Reagan’s body was expected to be taken to his presidential library and museum in Simi Valley, Calif., and then flown to Washington to lie in state in the Capitol Rotunda. His funeral was expected to be at the National Cathedral, an event likely to draw world leaders. The body was to be returned to California for a sunset burial at his library.

President Bush, after attending D-Day 60th anniversary ceremonies on the Normandy beaches,  planned to arrive in Sea Island, Georgia, late on Sunday to play host to a Group of Eight summit. The White House left open the possibility of a change in his schedule later in the week for Bush to attend to Reagan memorial duties.

The Associated Press and Reuters contributed to this report.

Ronald Reagan, 1911-2004

An indefatigable optimist who set America on a conservative course

By Tom Curry
National affairs writer
MSNBC
Updated: 5:02 p.m. ET June 05, 2004

Ronald Wilson Reagan, the most successful conservative American politician of modern times, died Saturday at his California home at age 93.

Derided by his adversaries as glib, doctrinaire and uninformed — a mere actor, they scoffed — Reagan demonstrated throughout his political career the power that comes from being underestimated.

He won power by defeating overconfident Democratic incumbents — Gov. Pat Brown in California in 1966 and President Jimmy Carter in the 1980 presidential election.

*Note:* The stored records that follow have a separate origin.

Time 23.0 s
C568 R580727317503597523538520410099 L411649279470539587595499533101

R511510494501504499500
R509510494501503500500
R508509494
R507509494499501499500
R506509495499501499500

“It was said of Dwight Eisenhower (and could have been said of Ronald Reagan) that his smile was his philosophy,” wrote columnist George Will. And many Americans found Reagan’s smiling optimism appealing.

Federal spending little changed
But Reagan never was able to bring about the conservative revolution that his disciples had hoped for.

When he became president in 1981, federal spending accounted for 22 percent of the Gross Domestic Product; when he left office eight years later, federal spending was 21 percent of the GDP.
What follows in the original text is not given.